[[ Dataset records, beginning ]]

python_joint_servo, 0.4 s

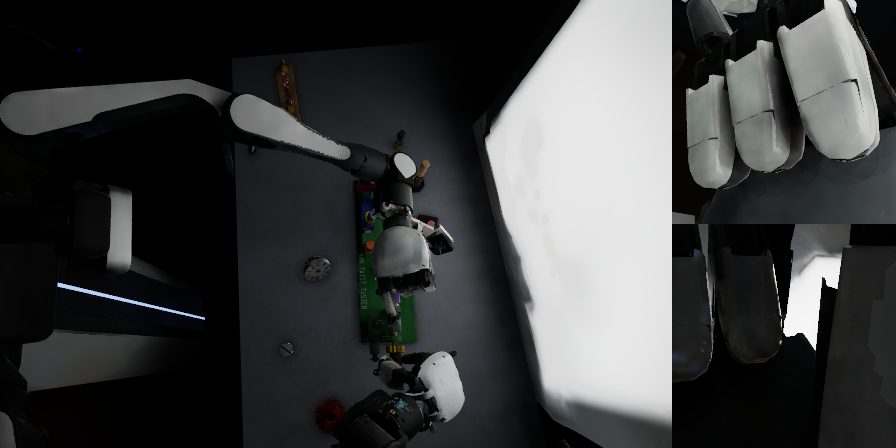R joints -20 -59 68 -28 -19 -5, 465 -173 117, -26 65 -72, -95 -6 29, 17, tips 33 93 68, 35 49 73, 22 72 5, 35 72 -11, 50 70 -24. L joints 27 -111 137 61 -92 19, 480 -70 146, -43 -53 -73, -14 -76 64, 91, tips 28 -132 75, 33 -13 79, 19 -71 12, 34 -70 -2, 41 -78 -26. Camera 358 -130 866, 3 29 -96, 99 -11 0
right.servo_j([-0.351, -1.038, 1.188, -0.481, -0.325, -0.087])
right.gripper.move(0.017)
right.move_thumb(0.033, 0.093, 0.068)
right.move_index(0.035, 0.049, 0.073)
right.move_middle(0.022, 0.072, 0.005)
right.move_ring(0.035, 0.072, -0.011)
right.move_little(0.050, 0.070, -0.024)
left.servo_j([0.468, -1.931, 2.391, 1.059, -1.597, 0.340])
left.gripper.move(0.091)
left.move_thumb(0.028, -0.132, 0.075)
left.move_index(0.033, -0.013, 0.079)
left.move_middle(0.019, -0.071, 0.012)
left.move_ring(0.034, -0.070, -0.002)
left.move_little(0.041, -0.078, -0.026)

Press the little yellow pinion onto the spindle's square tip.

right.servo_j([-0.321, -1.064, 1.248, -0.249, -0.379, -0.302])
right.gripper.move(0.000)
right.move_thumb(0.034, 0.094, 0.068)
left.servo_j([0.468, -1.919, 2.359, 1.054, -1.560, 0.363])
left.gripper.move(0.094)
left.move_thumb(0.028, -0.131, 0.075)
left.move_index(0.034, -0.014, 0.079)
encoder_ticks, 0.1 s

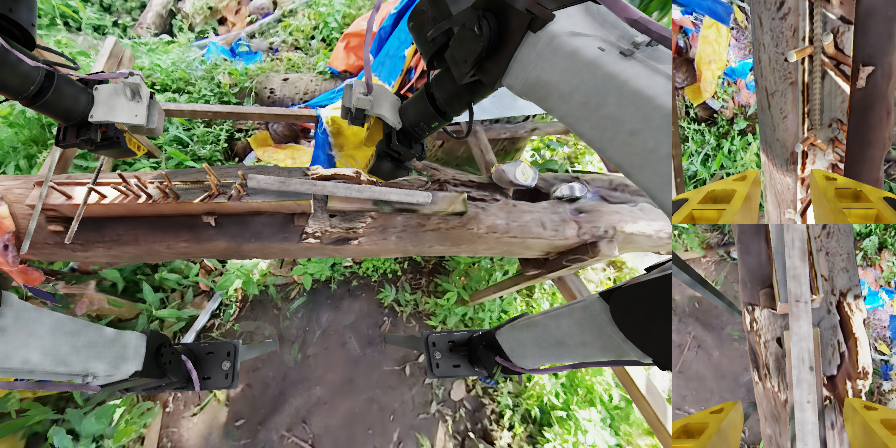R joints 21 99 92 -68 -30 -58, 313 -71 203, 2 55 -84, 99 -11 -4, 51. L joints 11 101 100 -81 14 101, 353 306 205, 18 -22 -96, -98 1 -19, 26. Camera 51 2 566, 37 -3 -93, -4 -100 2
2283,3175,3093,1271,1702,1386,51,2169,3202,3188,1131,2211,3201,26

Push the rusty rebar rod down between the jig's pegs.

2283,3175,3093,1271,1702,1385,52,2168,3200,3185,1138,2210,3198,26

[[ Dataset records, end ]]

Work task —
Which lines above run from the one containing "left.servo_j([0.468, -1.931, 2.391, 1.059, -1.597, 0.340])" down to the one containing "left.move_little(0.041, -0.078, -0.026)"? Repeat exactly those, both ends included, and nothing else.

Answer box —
left.servo_j([0.468, -1.931, 2.391, 1.059, -1.597, 0.340])
left.gripper.move(0.091)
left.move_thumb(0.028, -0.132, 0.075)
left.move_index(0.033, -0.013, 0.079)
left.move_middle(0.019, -0.071, 0.012)
left.move_ring(0.034, -0.070, -0.002)
left.move_little(0.041, -0.078, -0.026)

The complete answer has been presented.